I don’t know how to write a sestina,
Not really, but already I know this:
“Sestina” is not the word you want
To end a line with. Seriously, look,
How many different ways can it be used?
I think I’m going to regret this choice.
And while we’re on the topic, how much choice
Is left once you’ve begun a sestina?
When every line must end with words you’ve used
Already, is there any art in this?
Check stanza one, line four. No, really: Look!
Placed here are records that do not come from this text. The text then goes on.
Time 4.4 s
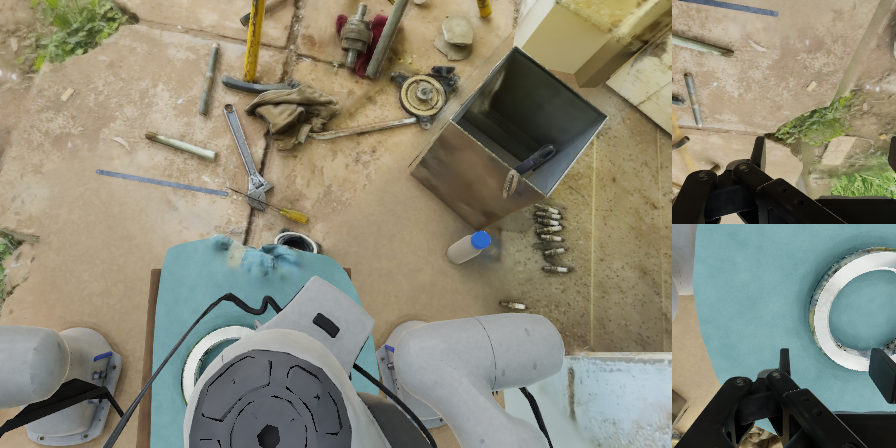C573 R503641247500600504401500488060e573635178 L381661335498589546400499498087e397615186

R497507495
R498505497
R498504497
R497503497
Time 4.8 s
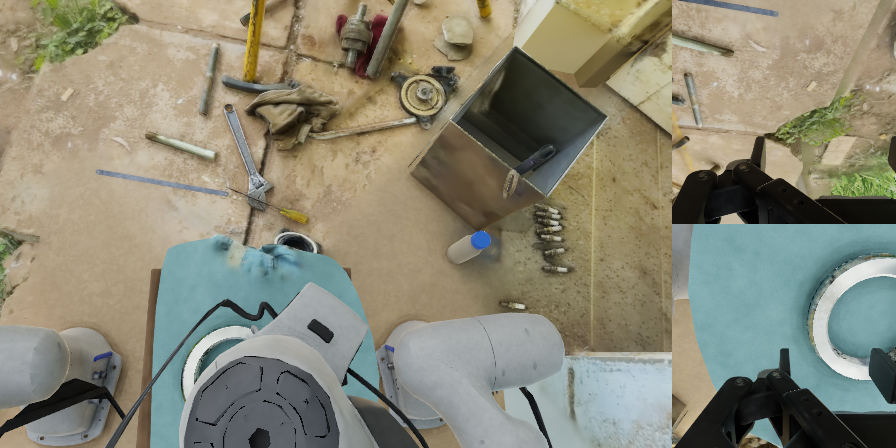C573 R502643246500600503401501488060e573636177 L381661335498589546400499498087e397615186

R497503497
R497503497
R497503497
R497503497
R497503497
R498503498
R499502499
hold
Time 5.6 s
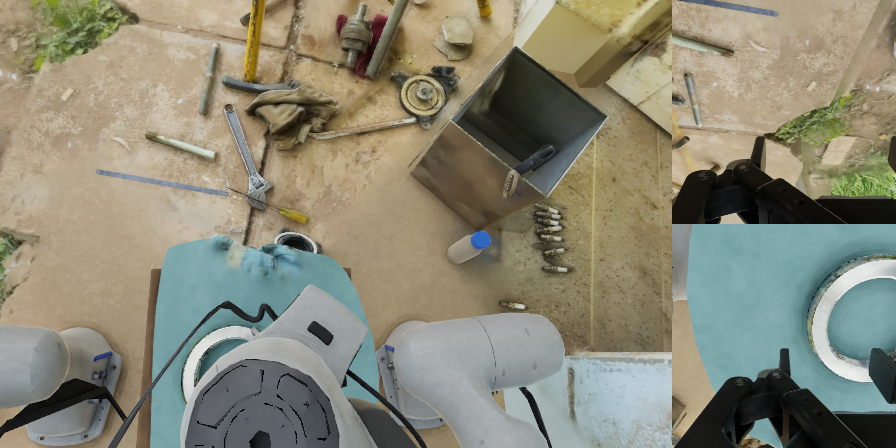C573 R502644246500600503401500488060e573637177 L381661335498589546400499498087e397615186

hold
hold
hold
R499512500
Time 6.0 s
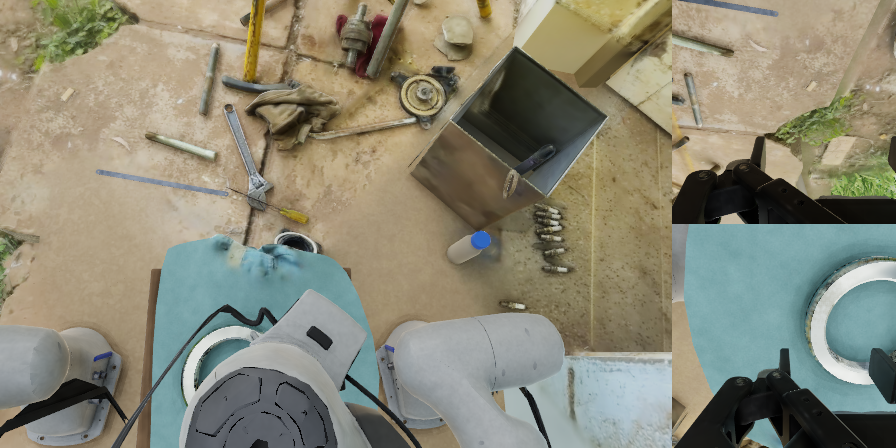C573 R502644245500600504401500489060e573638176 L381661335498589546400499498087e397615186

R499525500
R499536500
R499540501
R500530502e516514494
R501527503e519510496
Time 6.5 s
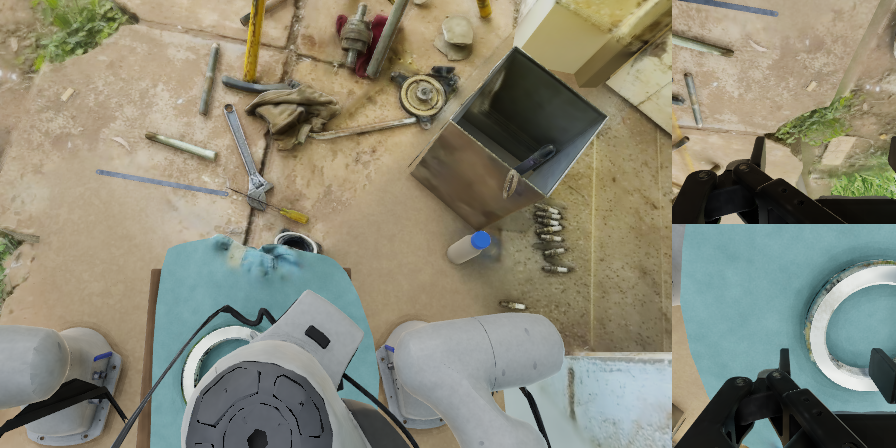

You see? It doesn’t matter what I want.
So, what’s the point? I guess, in part, I want
A challenge. Every day I make the choice
To keep this streak alive, which means I look
For topics everywhere. A sestina
Is harder than a sonnet, and if this
Does nothing else, it’s one more form I’ve used.
The brain, just like a muscle, must be used
With regularity unless you want
Your skills to atrophy, so think of this
As calisthenics or road work, your choice.
I’m sweating as I write this sestina,
And trust me, it is not a manly look.
Most “gimmick” forms don’t get a second look
From me (although I will admit I’ve used
My share of haikus), and a sestina
Requires more commitment than I want
To give most nights, but having made the choice
To try it out, I’m glad I tackled this.
As Billy Collins said, a verse like this
Can yield surprises. If it has to look
Or sound a certain way, the poet’s choice
Of words are thus constrained, yet those he’s used
Gain power in the process. If you want
Six bad-ass words, then write a sestina.
Is this the end already? I’m not used
To tercets. Do they look like this? I want
To not regret my choice…damned sestina.